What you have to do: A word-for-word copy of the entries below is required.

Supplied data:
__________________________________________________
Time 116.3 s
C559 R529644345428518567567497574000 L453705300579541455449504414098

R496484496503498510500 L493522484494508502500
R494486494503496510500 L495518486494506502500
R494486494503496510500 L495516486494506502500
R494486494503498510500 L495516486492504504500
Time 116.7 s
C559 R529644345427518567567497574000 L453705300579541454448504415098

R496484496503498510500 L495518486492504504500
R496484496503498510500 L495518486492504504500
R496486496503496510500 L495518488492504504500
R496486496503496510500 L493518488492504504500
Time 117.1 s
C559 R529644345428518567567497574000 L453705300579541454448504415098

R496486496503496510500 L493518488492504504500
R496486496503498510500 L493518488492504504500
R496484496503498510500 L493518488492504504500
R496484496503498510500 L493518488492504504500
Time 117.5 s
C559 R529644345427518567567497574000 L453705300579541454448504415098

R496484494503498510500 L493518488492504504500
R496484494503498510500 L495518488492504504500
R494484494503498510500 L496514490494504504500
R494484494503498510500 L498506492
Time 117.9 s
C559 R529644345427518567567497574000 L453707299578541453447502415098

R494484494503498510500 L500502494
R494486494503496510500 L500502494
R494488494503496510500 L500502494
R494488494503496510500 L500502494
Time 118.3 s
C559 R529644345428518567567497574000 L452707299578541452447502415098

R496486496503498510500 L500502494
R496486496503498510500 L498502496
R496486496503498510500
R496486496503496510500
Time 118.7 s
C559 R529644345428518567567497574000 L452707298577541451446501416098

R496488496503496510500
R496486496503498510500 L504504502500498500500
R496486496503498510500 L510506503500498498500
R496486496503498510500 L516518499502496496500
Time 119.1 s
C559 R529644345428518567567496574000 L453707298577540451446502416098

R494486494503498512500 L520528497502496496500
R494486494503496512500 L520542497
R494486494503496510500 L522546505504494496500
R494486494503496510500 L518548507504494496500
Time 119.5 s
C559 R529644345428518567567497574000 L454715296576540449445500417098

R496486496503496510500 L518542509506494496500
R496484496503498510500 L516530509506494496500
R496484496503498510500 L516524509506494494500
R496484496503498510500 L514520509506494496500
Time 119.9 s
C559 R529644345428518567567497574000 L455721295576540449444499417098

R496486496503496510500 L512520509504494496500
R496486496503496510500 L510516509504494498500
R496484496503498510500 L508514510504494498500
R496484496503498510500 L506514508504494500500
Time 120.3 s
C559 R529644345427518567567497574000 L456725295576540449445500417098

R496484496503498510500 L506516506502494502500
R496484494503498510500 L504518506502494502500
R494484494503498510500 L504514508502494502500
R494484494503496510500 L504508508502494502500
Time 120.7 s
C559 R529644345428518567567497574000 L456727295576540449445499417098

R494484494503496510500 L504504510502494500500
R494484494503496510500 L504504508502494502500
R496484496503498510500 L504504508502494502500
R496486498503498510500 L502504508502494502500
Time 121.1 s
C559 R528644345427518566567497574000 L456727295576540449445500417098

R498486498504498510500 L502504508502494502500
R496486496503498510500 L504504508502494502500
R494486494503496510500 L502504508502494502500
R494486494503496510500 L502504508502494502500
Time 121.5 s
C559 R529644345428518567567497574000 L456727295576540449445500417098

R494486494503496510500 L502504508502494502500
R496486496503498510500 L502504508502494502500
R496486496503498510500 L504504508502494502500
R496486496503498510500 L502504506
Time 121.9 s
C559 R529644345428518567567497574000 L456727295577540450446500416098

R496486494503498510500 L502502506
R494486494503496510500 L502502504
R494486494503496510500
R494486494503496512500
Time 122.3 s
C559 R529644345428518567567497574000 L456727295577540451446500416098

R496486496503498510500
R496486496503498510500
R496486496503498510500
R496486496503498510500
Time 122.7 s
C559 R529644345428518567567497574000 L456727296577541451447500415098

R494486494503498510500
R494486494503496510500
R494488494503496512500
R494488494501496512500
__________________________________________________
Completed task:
Time 116.3 s
C559 R529644345428518567567497574000 L453705300579541455449504414098

R496484496503498510500 L493522484494508502500
R494486494503496510500 L495518486494506502500
R494486494503496510500 L495516486494506502500
R494486494503498510500 L495516486492504504500
Time 116.7 s
C559 R529644345427518567567497574000 L453705300579541454448504415098

R496484496503498510500 L495518486492504504500
R496484496503498510500 L495518486492504504500
R496486496503496510500 L495518488492504504500
R496486496503496510500 L493518488492504504500
Time 117.1 s
C559 R529644345428518567567497574000 L453705300579541454448504415098

R496486496503496510500 L493518488492504504500
R496486496503498510500 L493518488492504504500
R496484496503498510500 L493518488492504504500
R496484496503498510500 L493518488492504504500
Time 117.5 s
C559 R529644345427518567567497574000 L453705300579541454448504415098

R496484494503498510500 L493518488492504504500
R496484494503498510500 L495518488492504504500
R494484494503498510500 L496514490494504504500
R494484494503498510500 L498506492
Time 117.9 s
C559 R529644345427518567567497574000 L453707299578541453447502415098

R494484494503498510500 L500502494
R494486494503496510500 L500502494
R494488494503496510500 L500502494
R494488494503496510500 L500502494
Time 118.3 s
C559 R529644345428518567567497574000 L452707299578541452447502415098

R496486496503498510500 L500502494
R496486496503498510500 L498502496
R496486496503498510500
R496486496503496510500
Time 118.7 s
C559 R529644345428518567567497574000 L452707298577541451446501416098

R496488496503496510500
R496486496503498510500 L504504502500498500500
R496486496503498510500 L510506503500498498500
R496486496503498510500 L516518499502496496500
Time 119.1 s
C559 R529644345428518567567496574000 L453707298577540451446502416098

R494486494503498512500 L520528497502496496500
R494486494503496512500 L520542497
R494486494503496510500 L522546505504494496500
R494486494503496510500 L518548507504494496500
Time 119.5 s
C559 R529644345428518567567497574000 L454715296576540449445500417098

R496486496503496510500 L518542509506494496500
R496484496503498510500 L516530509506494496500
R496484496503498510500 L516524509506494494500
R496484496503498510500 L514520509506494496500
Time 119.9 s
C559 R529644345428518567567497574000 L455721295576540449444499417098

R496486496503496510500 L512520509504494496500
R496486496503496510500 L510516509504494498500
R496484496503498510500 L508514510504494498500
R496484496503498510500 L506514508504494500500
Time 120.3 s
C559 R529644345427518567567497574000 L456725295576540449445500417098

R496484496503498510500 L506516506502494502500
R496484494503498510500 L504518506502494502500
R494484494503498510500 L504514508502494502500
R494484494503496510500 L504508508502494502500
Time 120.7 s
C559 R529644345428518567567497574000 L456727295576540449445499417098

R494484494503496510500 L504504510502494500500
R494484494503496510500 L504504508502494502500
R496484496503498510500 L504504508502494502500
R496486498503498510500 L502504508502494502500
Time 121.1 s
C559 R528644345427518566567497574000 L456727295576540449445500417098

R498486498504498510500 L502504508502494502500
R496486496503498510500 L504504508502494502500
R494486494503496510500 L502504508502494502500
R494486494503496510500 L502504508502494502500
Time 121.5 s
C559 R529644345428518567567497574000 L456727295576540449445500417098

R494486494503496510500 L502504508502494502500
R496486496503498510500 L502504508502494502500
R496486496503498510500 L504504508502494502500
R496486496503498510500 L502504506
Time 121.9 s
C559 R529644345428518567567497574000 L456727295577540450446500416098

R496486494503498510500 L502502506
R494486494503496510500 L502502504
R494486494503496510500
R494486494503496512500
Time 122.3 s
C559 R529644345428518567567497574000 L456727295577540451446500416098

R496486496503498510500
R496486496503498510500
R496486496503498510500
R496486496503498510500
Time 122.7 s
C559 R529644345428518567567497574000 L456727296577541451447500415098

R494486494503498510500
R494486494503496510500
R494488494503496512500
R494488494501496512500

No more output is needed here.